А на излете войны, в начале 1944 года, завод снова отправился в Москву, и семейство Яшиных, естественно, – вместе с ним.
Последние мгновения перед стартом игры. Советская сборная выходят на поле, а замыкает её наш великий Лев Яшин. 1960 г.
Со своим жалким скарбом въехали они в свой двор на Миллионной, обнимались и целовались с многочисленной родней. Но вместо двора, куда вел всего один прыжок из окна квартиры, пришлось теперь каждый день совершать более длинное путешествие – через всю Москву из Сокольников в Тушино, где в пустовавших три года цехах заработал ставший своим теперь и для него завод.

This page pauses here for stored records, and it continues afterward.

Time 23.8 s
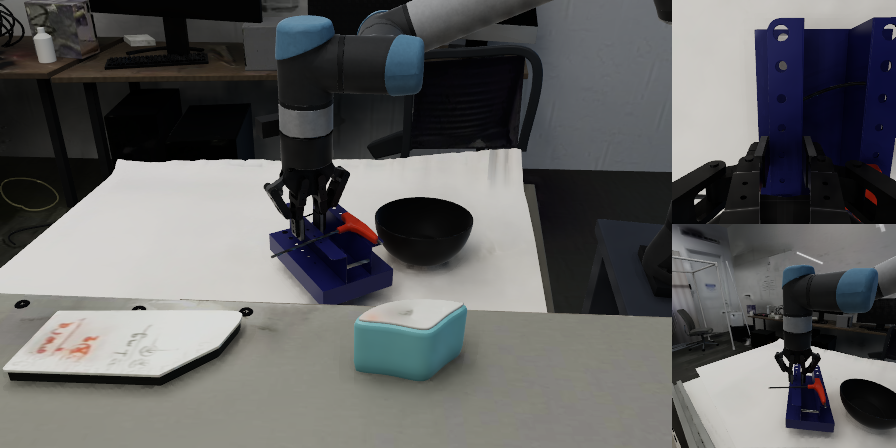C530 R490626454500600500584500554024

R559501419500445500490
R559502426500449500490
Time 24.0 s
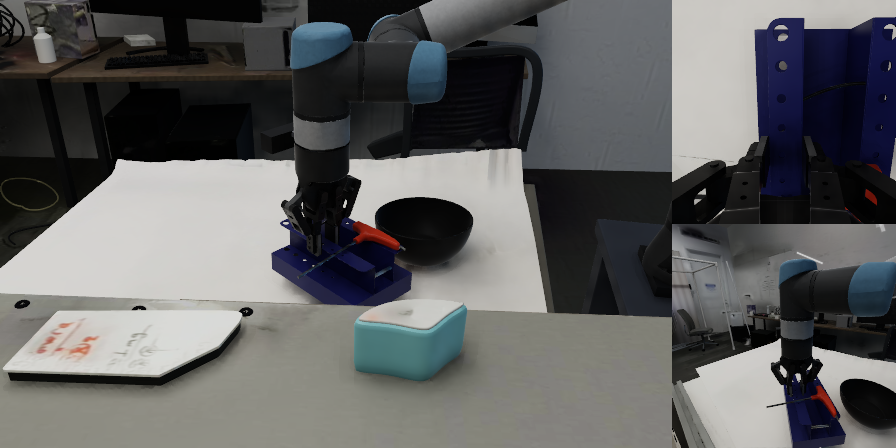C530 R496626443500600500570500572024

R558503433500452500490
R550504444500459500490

Вскоре после Победы 16-летний Лев Яшин был удостоен своей первой награды, которую считал самой дорогой, – медали «За доблестный труд в Великой Отечественной войне 1941–1945 годов». Тогда впервые сидел в президиуме собрания, где вручали медаль. Шел на сцену бочком, чуть ссутулившись, отводя глаза от стеснения перед залом. Когда поднялся получать награду, покраснел от объявления в микрофон: «Медаль вручается одному из лучших слесарей завода». А из зала кто-то крикнул: «И футболисту!» Ему показалось, аплодисменты стали сильнее. Сколько потом придется сидеть в президиумах, получать орденов, спортивных наград. И уже не под аплодисменты – под бурю оваций, когда весь зал, а то и целый стадион вставал как один человек. Не ритуально, как приветствовали вождей, а искренне, в едином порыве симпатий, уважения, почтения, позже – еще и сострадания, сопереживания мужеству спортсмена, которого постигла беда.
Первая награда мало что меняла в привычной каждодневности. Освоив еще в эвакуации слесарное дело, научился и другим рабочим профессиям, мог теперь дать фору и строгальщикам, и шлифовальщикам, параллельно учился в вечерней школе, или, как тогда принято было называть, школе рабочей молодежи. Но только молодая жизнь потекла как по маслу (работа, учеба, футбол с хоккеем, девочки, танцы), произошел срыв, подобный тем, что многих посещает в переходном возрасте. Впрочем, только казалось, что как по маслу.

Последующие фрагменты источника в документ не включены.